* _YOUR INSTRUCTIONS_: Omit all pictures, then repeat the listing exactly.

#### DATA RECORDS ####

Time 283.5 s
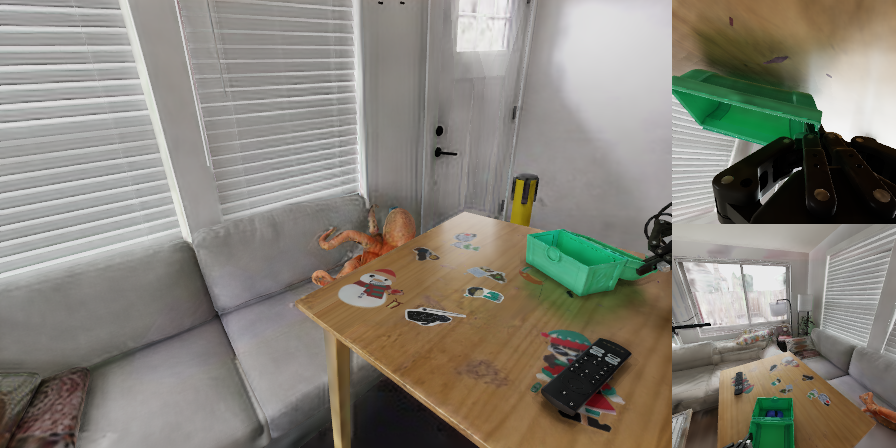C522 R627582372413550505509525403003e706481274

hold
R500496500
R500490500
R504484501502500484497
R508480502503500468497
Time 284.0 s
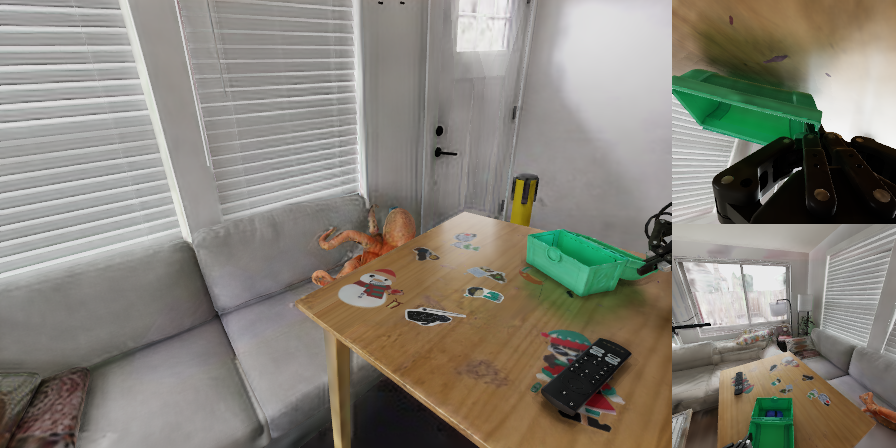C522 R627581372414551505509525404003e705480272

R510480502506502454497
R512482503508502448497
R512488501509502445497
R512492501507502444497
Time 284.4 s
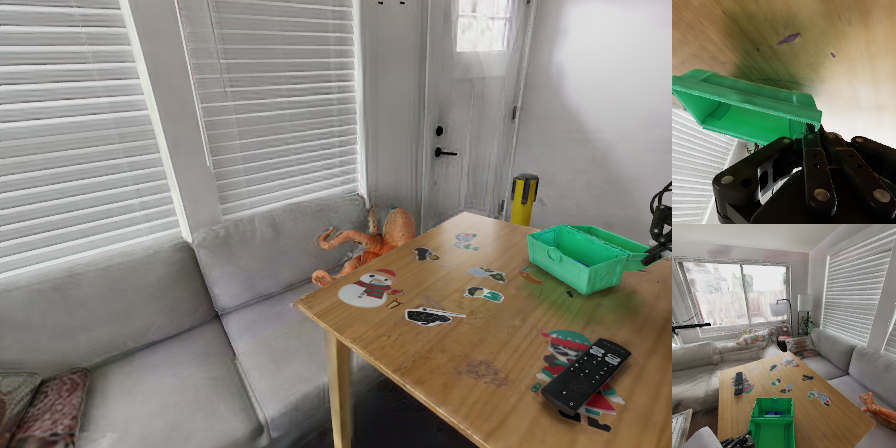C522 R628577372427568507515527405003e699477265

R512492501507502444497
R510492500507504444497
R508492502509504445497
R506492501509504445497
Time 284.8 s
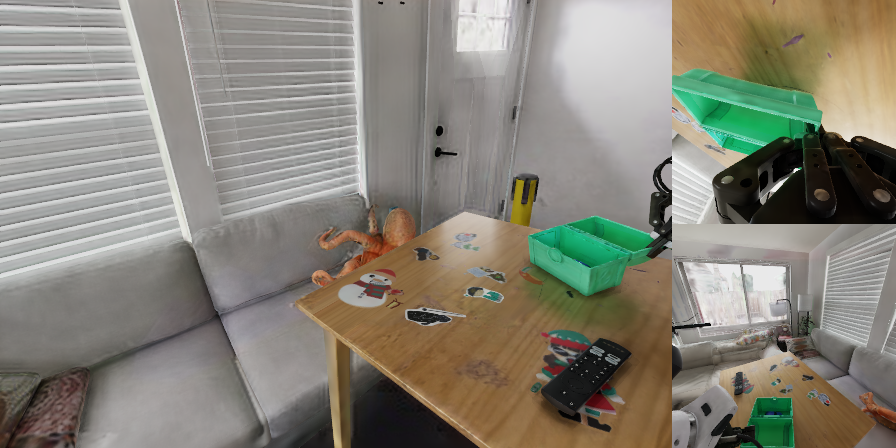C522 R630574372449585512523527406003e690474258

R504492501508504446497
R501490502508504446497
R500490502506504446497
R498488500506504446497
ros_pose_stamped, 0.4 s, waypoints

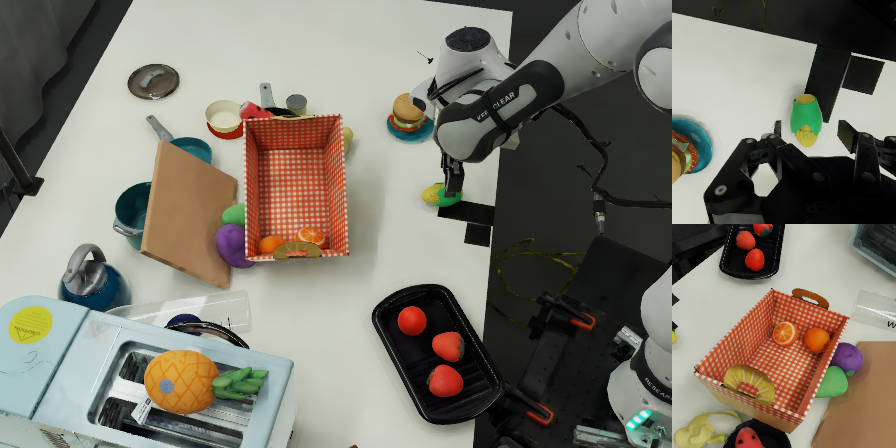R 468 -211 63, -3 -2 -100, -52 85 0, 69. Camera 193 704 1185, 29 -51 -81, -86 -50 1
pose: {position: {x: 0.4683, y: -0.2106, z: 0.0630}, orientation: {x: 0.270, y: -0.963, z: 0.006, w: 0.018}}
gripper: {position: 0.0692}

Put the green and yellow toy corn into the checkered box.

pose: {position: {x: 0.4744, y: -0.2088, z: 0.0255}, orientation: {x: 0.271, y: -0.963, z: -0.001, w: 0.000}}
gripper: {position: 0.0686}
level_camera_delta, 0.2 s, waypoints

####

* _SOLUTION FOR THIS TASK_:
Time 283.5 s
C522 R627582372413550505509525403003e706481274

hold
R500496500
R500490500
R504484501502500484497
R508480502503500468497
Time 284.0 s
C522 R627581372414551505509525404003e705480272

R510480502506502454497
R512482503508502448497
R512488501509502445497
R512492501507502444497
Time 284.4 s
C522 R628577372427568507515527405003e699477265

R512492501507502444497
R510492500507504444497
R508492502509504445497
R506492501509504445497
Time 284.8 s
C522 R630574372449585512523527406003e690474258

R504492501508504446497
R501490502508504446497
R500490502506504446497
R498488500506504446497
ros_pose_stamped, 0.4 s, waypoints

R 468 -211 63, -3 -2 -100, -52 85 0, 69. Camera 193 704 1185, 29 -51 -81, -86 -50 1
pose: {position: {x: 0.4683, y: -0.2106, z: 0.0630}, orientation: {x: 0.270, y: -0.963, z: 0.006, w: 0.018}}
gripper: {position: 0.0692}

Put the green and yellow toy corn into the checkered box.

pose: {position: {x: 0.4744, y: -0.2088, z: 0.0255}, orientation: {x: 0.271, y: -0.963, z: -0.001, w: 0.000}}
gripper: {position: 0.0686}
level_camera_delta, 0.2 s, waypoints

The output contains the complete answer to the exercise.